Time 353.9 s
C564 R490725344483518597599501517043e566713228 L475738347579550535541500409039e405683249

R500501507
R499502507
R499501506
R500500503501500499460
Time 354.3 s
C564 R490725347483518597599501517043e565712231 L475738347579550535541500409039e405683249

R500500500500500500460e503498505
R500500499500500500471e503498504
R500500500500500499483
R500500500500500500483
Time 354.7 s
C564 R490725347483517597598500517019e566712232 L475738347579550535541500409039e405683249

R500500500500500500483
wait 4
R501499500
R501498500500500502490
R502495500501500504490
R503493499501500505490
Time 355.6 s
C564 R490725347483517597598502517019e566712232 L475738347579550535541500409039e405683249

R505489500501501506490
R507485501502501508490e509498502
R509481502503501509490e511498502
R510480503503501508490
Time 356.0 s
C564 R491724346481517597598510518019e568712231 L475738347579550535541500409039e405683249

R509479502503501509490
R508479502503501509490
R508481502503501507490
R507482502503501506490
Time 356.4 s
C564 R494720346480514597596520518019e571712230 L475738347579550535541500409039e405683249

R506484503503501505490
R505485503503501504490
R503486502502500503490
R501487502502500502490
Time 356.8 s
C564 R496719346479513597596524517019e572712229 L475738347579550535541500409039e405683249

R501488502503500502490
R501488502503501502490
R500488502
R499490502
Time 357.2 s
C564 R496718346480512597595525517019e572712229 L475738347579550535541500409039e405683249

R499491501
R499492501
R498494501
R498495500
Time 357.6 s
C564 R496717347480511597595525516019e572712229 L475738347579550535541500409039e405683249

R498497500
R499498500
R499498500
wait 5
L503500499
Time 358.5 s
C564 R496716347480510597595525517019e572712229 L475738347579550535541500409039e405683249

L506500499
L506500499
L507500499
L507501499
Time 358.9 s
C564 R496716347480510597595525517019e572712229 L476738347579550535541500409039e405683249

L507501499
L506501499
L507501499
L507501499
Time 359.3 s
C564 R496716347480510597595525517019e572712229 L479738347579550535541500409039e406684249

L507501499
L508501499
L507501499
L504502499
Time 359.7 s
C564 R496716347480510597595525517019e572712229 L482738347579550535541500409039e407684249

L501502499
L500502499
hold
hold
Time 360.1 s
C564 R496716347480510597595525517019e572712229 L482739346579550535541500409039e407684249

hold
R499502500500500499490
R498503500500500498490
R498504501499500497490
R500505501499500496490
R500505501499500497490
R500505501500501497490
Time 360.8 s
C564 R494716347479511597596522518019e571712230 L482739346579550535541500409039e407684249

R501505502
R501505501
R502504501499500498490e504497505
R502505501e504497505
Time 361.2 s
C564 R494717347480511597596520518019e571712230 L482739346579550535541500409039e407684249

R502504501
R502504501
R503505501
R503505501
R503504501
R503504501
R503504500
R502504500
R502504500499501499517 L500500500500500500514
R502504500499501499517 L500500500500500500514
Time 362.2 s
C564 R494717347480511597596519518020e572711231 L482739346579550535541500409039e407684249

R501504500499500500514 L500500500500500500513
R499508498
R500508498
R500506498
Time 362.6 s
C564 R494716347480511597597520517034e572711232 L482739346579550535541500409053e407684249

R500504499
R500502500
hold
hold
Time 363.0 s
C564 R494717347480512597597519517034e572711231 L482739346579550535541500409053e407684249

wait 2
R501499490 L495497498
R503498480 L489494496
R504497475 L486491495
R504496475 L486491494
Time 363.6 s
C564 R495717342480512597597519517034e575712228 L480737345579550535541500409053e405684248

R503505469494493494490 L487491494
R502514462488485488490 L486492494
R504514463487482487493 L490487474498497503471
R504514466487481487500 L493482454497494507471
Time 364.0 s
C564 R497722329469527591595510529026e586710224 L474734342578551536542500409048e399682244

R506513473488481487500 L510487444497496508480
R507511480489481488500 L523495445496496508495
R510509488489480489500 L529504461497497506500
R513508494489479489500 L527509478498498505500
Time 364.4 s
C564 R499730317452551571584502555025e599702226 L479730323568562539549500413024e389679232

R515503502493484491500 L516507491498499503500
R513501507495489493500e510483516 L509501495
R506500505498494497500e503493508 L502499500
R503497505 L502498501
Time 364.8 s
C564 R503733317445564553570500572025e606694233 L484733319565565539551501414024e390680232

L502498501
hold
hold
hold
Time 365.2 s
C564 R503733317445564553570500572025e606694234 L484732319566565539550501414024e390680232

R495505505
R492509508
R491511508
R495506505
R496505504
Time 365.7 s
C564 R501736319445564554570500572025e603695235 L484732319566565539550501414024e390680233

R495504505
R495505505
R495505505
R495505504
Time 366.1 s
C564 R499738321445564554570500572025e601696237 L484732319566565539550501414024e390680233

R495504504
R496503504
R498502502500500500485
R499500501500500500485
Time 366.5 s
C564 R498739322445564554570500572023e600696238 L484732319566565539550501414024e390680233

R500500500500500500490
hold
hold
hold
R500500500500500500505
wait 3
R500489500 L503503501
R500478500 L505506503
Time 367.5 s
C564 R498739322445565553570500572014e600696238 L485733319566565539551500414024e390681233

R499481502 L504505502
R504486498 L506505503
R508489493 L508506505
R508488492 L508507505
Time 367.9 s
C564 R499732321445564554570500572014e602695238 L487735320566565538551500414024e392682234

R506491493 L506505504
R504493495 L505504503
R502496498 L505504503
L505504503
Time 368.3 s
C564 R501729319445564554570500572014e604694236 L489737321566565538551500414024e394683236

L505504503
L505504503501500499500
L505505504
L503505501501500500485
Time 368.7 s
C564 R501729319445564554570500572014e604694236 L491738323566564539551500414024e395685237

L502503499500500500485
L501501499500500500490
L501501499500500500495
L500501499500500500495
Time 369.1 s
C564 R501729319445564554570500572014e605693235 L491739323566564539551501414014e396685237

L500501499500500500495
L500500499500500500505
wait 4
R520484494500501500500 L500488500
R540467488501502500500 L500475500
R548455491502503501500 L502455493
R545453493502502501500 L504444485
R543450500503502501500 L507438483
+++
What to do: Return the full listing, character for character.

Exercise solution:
Time 353.9 s
C564 R490725344483518597599501517043e566713228 L475738347579550535541500409039e405683249

R500501507
R499502507
R499501506
R500500503501500499460
Time 354.3 s
C564 R490725347483518597599501517043e565712231 L475738347579550535541500409039e405683249

R500500500500500500460e503498505
R500500499500500500471e503498504
R500500500500500499483
R500500500500500500483
Time 354.7 s
C564 R490725347483517597598500517019e566712232 L475738347579550535541500409039e405683249

R500500500500500500483
wait 4
R501499500
R501498500500500502490
R502495500501500504490
R503493499501500505490
Time 355.6 s
C564 R490725347483517597598502517019e566712232 L475738347579550535541500409039e405683249

R505489500501501506490
R507485501502501508490e509498502
R509481502503501509490e511498502
R510480503503501508490
Time 356.0 s
C564 R491724346481517597598510518019e568712231 L475738347579550535541500409039e405683249

R509479502503501509490
R508479502503501509490
R508481502503501507490
R507482502503501506490
Time 356.4 s
C564 R494720346480514597596520518019e571712230 L475738347579550535541500409039e405683249

R506484503503501505490
R505485503503501504490
R503486502502500503490
R501487502502500502490
Time 356.8 s
C564 R496719346479513597596524517019e572712229 L475738347579550535541500409039e405683249

R501488502503500502490
R501488502503501502490
R500488502
R499490502
Time 357.2 s
C564 R496718346480512597595525517019e572712229 L475738347579550535541500409039e405683249

R499491501
R499492501
R498494501
R498495500
Time 357.6 s
C564 R496717347480511597595525516019e572712229 L475738347579550535541500409039e405683249

R498497500
R499498500
R499498500
wait 5
L503500499
Time 358.5 s
C564 R496716347480510597595525517019e572712229 L475738347579550535541500409039e405683249

L506500499
L506500499
L507500499
L507501499
Time 358.9 s
C564 R496716347480510597595525517019e572712229 L476738347579550535541500409039e405683249

L507501499
L506501499
L507501499
L507501499
Time 359.3 s
C564 R496716347480510597595525517019e572712229 L479738347579550535541500409039e406684249

L507501499
L508501499
L507501499
L504502499
Time 359.7 s
C564 R496716347480510597595525517019e572712229 L482738347579550535541500409039e407684249

L501502499
L500502499
hold
hold
Time 360.1 s
C564 R496716347480510597595525517019e572712229 L482739346579550535541500409039e407684249

hold
R499502500500500499490
R498503500500500498490
R498504501499500497490
R500505501499500496490
R500505501499500497490
R500505501500501497490
Time 360.8 s
C564 R494716347479511597596522518019e571712230 L482739346579550535541500409039e407684249

R501505502
R501505501
R502504501499500498490e504497505
R502505501e504497505
Time 361.2 s
C564 R494717347480511597596520518019e571712230 L482739346579550535541500409039e407684249

R502504501
R502504501
R503505501
R503505501
R503504501
R503504501
R503504500
R502504500
R502504500499501499517 L500500500500500500514
R502504500499501499517 L500500500500500500514
Time 362.2 s
C564 R494717347480511597596519518020e572711231 L482739346579550535541500409039e407684249

R501504500499500500514 L500500500500500500513
R499508498
R500508498
R500506498
Time 362.6 s
C564 R494716347480511597597520517034e572711232 L482739346579550535541500409053e407684249

R500504499
R500502500
hold
hold
Time 363.0 s
C564 R494717347480512597597519517034e572711231 L482739346579550535541500409053e407684249

wait 2
R501499490 L495497498
R503498480 L489494496
R504497475 L486491495
R504496475 L486491494
Time 363.6 s
C564 R495717342480512597597519517034e575712228 L480737345579550535541500409053e405684248

R503505469494493494490 L487491494
R502514462488485488490 L486492494
R504514463487482487493 L490487474498497503471
R504514466487481487500 L493482454497494507471
Time 364.0 s
C564 R497722329469527591595510529026e586710224 L474734342578551536542500409048e399682244

R506513473488481487500 L510487444497496508480
R507511480489481488500 L523495445496496508495
R510509488489480489500 L529504461497497506500
R513508494489479489500 L527509478498498505500
Time 364.4 s
C564 R499730317452551571584502555025e599702226 L479730323568562539549500413024e389679232

R515503502493484491500 L516507491498499503500
R513501507495489493500e510483516 L509501495
R506500505498494497500e503493508 L502499500
R503497505 L502498501
Time 364.8 s
C564 R503733317445564553570500572025e606694233 L484733319565565539551501414024e390680232

L502498501
hold
hold
hold
Time 365.2 s
C564 R503733317445564553570500572025e606694234 L484732319566565539550501414024e390680232

R495505505
R492509508
R491511508
R495506505
R496505504
Time 365.7 s
C564 R501736319445564554570500572025e603695235 L484732319566565539550501414024e390680233

R495504505
R495505505
R495505505
R495505504
Time 366.1 s
C564 R499738321445564554570500572025e601696237 L484732319566565539550501414024e390680233

R495504504
R496503504
R498502502500500500485
R499500501500500500485
Time 366.5 s
C564 R498739322445564554570500572023e600696238 L484732319566565539550501414024e390680233

R500500500500500500490
hold
hold
hold
R500500500500500500505
wait 3
R500489500 L503503501
R500478500 L505506503
Time 367.5 s
C564 R498739322445565553570500572014e600696238 L485733319566565539551500414024e390681233

R499481502 L504505502
R504486498 L506505503
R508489493 L508506505
R508488492 L508507505
Time 367.9 s
C564 R499732321445564554570500572014e602695238 L487735320566565538551500414024e392682234

R506491493 L506505504
R504493495 L505504503
R502496498 L505504503
L505504503
Time 368.3 s
C564 R501729319445564554570500572014e604694236 L489737321566565538551500414024e394683236

L505504503
L505504503501500499500
L505505504
L503505501501500500485
Time 368.7 s
C564 R501729319445564554570500572014e604694236 L491738323566564539551500414024e395685237

L502503499500500500485
L501501499500500500490
L501501499500500500495
L500501499500500500495
Time 369.1 s
C564 R501729319445564554570500572014e605693235 L491739323566564539551501414014e396685237

L500501499500500500495
L500500499500500500505
wait 4
R520484494500501500500 L500488500
R540467488501502500500 L500475500
R548455491502503501500 L502455493
R545453493502502501500 L504444485
R543450500503502501500 L507438483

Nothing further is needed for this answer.